Mantega admitiu, porém, que vive agora uma situação "curiosa", ao se transformar de crítico da política econômica em seu principal defensor. "Antes, eu estava do lado de lá; agora, estou do lado de cá." Em razão disso, tentou amenizar as críticas que fez publicamente à diretoria do Banco Central. "O que eu dizia é que havia um zelo um tanto excessivo sobre a Selic por parte da equipe do Copom. Mas, se houve esse zelo, eles já estão corrigindo", afirmou, ao lembrar que a taxa de juros foi cortada sucessivamente nas últimas seis reuniões do Comitê de Política Monetária (Copom). "Se continuar com essa tendência, chegaremos a um nível civilizado de juros."
Mantega fez questão de frisar que não é um crítico da política monetária sustentada por seu antecessor, Antonio Palocci. "Sou a favor do sistema de metas de inflação, porque ele ajuda muito países como o Brasil", disse. Mantega admitiu que houve "pequenas divergências" entre ele e o presidente do BC, Henrique Meirelles, mas negou que o clima entre eles seja irreconciliável. "Estamos sintonizados", disse.
Crescimento acelerado
O novo titular da Fazenda afirmou, ainda, que há espaço para acelerar o crescimento do país, mas descartou medidas heterodoxas. "Nossa prioridade é continuar zelando pela política econômica em vigor", afirmou. Assim, o ministro aposta no corte dos juros, no aumento do crédito e na conclusão das reformas que tramitam no Congresso para fazer o Brasil andar mais rápido.
Mantega negou que sua gestão irá flexibilizar as metas de superávit fiscal, mas também não se mostrou disposto a aumentá-las, como chegou a ser cogitado pela equipe anterior do ministério, com o apoio de parte do mercado. "Somos um governo responsável e intensificamos o superávit. Isso já é um ajuste suficiente", disse. Um menor aperto fiscal, porém, foi descartado pelo ministro. "Reduzir o superávit não ajuda em nada; pelo contrário, pode passar a idéia de irresponsabilidade. Não vamos abandonar essa política fiscal, que já se tornou um valor de Estado.
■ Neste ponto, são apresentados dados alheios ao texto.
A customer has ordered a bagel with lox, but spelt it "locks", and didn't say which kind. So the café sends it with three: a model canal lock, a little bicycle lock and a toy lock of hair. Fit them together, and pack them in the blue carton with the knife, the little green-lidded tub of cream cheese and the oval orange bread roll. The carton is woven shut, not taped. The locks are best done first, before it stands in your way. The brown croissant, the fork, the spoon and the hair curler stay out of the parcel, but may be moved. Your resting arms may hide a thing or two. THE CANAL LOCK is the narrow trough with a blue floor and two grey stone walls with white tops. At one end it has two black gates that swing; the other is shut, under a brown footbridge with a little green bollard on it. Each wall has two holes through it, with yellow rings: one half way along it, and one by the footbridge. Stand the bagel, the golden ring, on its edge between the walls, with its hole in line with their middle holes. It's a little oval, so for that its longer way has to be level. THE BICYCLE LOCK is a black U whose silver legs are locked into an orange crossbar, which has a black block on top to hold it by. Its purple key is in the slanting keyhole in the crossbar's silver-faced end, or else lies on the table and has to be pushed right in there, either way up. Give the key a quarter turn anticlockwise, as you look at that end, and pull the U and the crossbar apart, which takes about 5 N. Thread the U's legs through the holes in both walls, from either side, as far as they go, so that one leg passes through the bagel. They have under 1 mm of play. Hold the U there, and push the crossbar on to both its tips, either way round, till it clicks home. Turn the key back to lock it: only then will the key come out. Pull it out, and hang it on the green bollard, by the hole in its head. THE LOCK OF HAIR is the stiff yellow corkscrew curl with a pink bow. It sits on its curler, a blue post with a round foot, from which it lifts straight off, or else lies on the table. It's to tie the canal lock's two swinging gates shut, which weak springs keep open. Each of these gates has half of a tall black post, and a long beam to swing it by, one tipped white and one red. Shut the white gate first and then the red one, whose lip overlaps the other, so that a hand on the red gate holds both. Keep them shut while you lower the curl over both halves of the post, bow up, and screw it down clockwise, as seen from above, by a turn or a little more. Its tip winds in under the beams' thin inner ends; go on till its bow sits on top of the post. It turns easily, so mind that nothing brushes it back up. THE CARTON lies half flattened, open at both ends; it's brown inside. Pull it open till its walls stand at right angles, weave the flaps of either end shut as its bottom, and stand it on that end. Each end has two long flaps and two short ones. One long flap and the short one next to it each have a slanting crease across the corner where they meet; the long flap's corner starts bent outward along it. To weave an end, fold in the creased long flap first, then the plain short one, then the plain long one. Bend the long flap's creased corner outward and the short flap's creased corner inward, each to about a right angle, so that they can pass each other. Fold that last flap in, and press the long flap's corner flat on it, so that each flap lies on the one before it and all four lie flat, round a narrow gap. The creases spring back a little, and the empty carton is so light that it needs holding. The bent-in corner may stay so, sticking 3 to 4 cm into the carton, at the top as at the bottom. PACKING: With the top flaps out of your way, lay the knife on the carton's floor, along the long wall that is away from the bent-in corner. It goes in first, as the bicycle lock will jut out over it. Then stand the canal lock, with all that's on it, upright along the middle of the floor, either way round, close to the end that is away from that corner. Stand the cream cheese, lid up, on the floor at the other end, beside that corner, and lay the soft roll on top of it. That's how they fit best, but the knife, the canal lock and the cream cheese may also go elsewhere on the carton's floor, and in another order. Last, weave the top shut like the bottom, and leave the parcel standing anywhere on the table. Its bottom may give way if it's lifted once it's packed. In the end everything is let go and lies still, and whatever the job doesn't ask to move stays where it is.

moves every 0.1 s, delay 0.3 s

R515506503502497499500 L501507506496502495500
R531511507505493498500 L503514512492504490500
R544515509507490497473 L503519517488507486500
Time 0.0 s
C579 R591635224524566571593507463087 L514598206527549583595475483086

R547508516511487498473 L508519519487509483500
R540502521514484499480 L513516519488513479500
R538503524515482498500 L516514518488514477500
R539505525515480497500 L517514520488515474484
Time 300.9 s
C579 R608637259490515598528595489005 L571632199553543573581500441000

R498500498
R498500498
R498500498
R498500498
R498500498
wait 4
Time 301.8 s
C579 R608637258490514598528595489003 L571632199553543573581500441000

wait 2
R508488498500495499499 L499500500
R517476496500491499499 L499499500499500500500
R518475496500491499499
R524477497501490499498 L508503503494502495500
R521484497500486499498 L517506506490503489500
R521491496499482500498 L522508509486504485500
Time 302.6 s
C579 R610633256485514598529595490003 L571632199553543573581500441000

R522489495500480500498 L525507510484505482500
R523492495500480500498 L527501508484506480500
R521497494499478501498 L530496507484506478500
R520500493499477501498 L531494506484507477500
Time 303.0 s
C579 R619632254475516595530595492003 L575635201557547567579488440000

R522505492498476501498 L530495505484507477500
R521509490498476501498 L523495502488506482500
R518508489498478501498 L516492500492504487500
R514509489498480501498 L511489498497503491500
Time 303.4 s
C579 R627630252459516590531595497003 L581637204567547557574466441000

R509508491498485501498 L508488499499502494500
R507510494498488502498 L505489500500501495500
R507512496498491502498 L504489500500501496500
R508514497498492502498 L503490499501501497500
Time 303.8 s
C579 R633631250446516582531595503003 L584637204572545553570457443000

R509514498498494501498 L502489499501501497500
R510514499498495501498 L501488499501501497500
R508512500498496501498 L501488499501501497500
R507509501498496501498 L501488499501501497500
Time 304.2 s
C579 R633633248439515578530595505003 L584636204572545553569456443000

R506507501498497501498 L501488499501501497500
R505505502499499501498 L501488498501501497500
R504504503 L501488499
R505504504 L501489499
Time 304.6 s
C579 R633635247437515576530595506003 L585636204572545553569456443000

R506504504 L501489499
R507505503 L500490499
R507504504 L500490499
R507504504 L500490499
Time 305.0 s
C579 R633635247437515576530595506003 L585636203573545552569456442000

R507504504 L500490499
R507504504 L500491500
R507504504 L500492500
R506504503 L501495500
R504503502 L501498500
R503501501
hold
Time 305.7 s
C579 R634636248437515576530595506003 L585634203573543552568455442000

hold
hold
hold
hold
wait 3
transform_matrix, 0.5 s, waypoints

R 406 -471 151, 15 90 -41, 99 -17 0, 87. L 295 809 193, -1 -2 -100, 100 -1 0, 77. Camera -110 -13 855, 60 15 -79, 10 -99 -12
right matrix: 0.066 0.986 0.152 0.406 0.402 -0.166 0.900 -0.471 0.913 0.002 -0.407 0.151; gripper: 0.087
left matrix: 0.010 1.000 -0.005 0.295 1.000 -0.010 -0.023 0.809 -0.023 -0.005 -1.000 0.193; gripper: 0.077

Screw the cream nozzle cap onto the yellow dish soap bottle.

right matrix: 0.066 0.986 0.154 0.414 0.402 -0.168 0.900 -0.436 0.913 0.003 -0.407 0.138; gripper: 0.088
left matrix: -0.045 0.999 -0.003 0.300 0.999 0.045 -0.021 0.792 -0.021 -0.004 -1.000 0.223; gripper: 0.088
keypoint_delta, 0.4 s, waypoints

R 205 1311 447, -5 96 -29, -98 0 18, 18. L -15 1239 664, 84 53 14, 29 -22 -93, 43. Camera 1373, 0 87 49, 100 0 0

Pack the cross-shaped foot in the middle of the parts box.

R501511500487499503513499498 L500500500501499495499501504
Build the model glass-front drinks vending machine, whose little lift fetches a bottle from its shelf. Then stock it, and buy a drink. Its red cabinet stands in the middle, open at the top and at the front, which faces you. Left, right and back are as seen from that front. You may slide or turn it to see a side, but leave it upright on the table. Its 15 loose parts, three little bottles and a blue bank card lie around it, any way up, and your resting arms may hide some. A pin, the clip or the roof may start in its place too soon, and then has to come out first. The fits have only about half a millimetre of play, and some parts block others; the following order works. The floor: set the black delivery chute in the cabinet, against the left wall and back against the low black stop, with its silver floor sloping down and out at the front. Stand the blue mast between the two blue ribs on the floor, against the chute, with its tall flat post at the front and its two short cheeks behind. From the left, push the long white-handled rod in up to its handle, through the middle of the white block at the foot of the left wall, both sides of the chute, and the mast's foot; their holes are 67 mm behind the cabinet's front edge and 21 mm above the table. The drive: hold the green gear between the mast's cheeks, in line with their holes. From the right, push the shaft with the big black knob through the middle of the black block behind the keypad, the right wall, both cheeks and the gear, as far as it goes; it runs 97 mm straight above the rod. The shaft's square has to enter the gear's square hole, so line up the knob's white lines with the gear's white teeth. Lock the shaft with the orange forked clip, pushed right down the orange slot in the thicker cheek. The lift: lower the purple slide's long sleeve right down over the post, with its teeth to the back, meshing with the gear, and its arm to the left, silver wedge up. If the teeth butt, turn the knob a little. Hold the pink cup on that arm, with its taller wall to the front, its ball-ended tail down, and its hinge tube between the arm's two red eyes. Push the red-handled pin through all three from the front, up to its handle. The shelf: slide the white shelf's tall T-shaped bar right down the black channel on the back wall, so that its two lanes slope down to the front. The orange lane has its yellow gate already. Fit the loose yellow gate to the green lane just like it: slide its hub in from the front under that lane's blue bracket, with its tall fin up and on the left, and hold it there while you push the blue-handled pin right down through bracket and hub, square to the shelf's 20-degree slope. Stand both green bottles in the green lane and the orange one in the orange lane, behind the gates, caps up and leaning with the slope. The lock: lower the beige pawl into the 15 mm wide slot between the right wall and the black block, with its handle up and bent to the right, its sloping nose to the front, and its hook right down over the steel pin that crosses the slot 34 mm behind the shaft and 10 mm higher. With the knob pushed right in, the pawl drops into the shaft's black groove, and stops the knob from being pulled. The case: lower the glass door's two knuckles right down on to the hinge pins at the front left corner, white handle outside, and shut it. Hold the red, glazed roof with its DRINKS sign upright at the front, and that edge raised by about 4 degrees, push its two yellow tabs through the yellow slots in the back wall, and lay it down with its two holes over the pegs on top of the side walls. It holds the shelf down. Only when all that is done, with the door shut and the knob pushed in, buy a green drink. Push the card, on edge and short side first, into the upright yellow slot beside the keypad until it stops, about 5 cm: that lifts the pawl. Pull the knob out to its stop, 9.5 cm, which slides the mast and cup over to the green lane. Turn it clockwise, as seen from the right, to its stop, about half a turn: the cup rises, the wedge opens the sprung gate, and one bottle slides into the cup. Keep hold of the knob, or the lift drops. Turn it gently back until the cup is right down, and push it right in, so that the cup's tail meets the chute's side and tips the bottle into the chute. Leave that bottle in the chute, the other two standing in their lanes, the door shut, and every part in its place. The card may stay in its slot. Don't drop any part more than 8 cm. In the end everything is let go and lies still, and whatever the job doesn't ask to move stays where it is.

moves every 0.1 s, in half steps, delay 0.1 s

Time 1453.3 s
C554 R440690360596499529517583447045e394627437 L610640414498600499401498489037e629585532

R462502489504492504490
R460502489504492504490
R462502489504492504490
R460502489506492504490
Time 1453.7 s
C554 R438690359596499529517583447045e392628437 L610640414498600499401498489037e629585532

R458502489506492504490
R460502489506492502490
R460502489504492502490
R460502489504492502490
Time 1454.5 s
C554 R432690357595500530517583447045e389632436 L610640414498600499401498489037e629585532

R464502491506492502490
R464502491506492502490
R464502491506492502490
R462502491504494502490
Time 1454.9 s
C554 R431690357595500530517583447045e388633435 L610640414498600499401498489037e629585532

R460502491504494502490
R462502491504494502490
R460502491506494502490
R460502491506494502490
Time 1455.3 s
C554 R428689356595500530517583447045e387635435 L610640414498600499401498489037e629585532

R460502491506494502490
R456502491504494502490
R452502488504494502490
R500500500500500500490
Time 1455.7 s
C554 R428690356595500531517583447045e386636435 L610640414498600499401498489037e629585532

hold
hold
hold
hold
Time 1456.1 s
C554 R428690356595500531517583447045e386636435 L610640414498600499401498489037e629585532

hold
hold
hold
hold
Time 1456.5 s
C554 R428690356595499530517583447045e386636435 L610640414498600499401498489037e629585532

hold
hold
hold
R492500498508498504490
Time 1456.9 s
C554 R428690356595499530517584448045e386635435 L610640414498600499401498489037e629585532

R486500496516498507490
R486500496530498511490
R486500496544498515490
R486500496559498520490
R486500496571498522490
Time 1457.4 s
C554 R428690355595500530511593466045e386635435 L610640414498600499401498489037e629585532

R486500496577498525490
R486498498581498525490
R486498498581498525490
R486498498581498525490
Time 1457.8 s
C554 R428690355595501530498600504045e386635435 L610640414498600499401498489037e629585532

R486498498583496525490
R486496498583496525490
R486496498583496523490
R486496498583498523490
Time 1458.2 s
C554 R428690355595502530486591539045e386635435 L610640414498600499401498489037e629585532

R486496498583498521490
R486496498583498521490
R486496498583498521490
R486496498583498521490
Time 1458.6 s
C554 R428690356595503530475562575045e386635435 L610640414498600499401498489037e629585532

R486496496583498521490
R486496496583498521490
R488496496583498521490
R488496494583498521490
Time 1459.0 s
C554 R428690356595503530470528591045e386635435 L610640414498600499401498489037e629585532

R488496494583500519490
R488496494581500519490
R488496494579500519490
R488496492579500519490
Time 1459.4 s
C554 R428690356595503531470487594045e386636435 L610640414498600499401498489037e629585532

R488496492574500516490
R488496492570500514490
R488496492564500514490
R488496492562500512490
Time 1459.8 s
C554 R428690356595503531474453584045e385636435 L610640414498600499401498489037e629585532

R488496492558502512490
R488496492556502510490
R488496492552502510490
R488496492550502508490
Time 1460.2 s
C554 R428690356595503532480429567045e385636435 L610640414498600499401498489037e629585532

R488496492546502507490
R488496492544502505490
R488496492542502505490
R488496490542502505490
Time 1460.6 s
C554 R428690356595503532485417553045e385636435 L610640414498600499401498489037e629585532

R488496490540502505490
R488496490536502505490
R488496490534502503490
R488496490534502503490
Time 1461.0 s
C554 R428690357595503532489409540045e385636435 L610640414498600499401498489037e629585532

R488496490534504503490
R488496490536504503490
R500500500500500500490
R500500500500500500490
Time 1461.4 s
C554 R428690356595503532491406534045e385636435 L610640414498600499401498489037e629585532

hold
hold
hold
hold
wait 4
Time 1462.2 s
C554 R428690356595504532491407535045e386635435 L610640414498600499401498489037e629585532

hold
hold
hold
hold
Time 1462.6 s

Acho difícil até mesmo um novo governo mudar isso", afirmou.
Mantega também não pretende alterar a política de câmbio flutuante. Repetindo uma frase de Palocci que se tornou célebre, o ministro afirmou que "o problema do câmbio flutuante é que ele flutua". O ministro atribuiu a desvalorização do dólar ao "sucesso comercial brasileiro". Ele deu mostras, porém, que gostaria de ver um câmbio mais valorizado, mas acredita que os próprios mecanismos de mercado tenderão a corrigi-lo. "O que pode atenuar a valorização do real é a queda dos juros e o aumento das importações", disse. "Eu não preciso de um superávit comercial de 40 bilhões de dólares. Eu me contento com um de 35 bilhões, desde que o volume de comércio cresça."
"Sem mágoas"
Chamado de "eterno companheiro" pelo presidente Luiz Inácio Lula da Silva, Antonio Palocci se despediu oficialmente do governo na cerimônia de transmissão do cargo a Guido Mantega. Em um pronunciamento cheio de sutis insinuações às acusações e aos acusadores que promoveram sua queda, disse ter escolhido a demissão por ser "a melhor maneira de contribuir para o Brasil e para o presidente Lula".
A platéia composta por ministros, pelo presidente do Senado, Renan Calheiros, pelo presidente da Câmara dos Deputados, Aldo Rebelo, por Guido Mantega e pelo presidente Lula ouviu Palocci afirmar que não deixa o cargo com ressentimentos, dizendo-se "feliz" com o próprio desempenho à frente do ministério. "Não levo mágoa, nem ódio no coração", disse. "Guardo profunda fé na democracia e no respeito às pessoas", continuou. No entanto, mostrou-se ressentido pelos ataques, que ganharam força nos últimos dias após a quebra do sigilo bancário do caseiro Francenildo Santos Costa. Disse que tentou promover "um novo caminho para o exercício da opinião contrária" mas que talvez "a crença em uma possível coexistência pacífica" tenha sido "ingênua" - uma referência indireta aos ataques da oposição. O discurso não trouxe respostas às acusações sobre a prática de contratos e licitações irregulares durante o mandato que exerceu na prefeitura de Ribeirão Preto, nem às questões referentes à quebra do sigilo do caseiro pela Caixa Econômica Federal. O ex-ministro se limitou a declarar: "Jamais patrocinei nesses três anos [à frente da Fazenda] malfeitorias contra os recursos públicos".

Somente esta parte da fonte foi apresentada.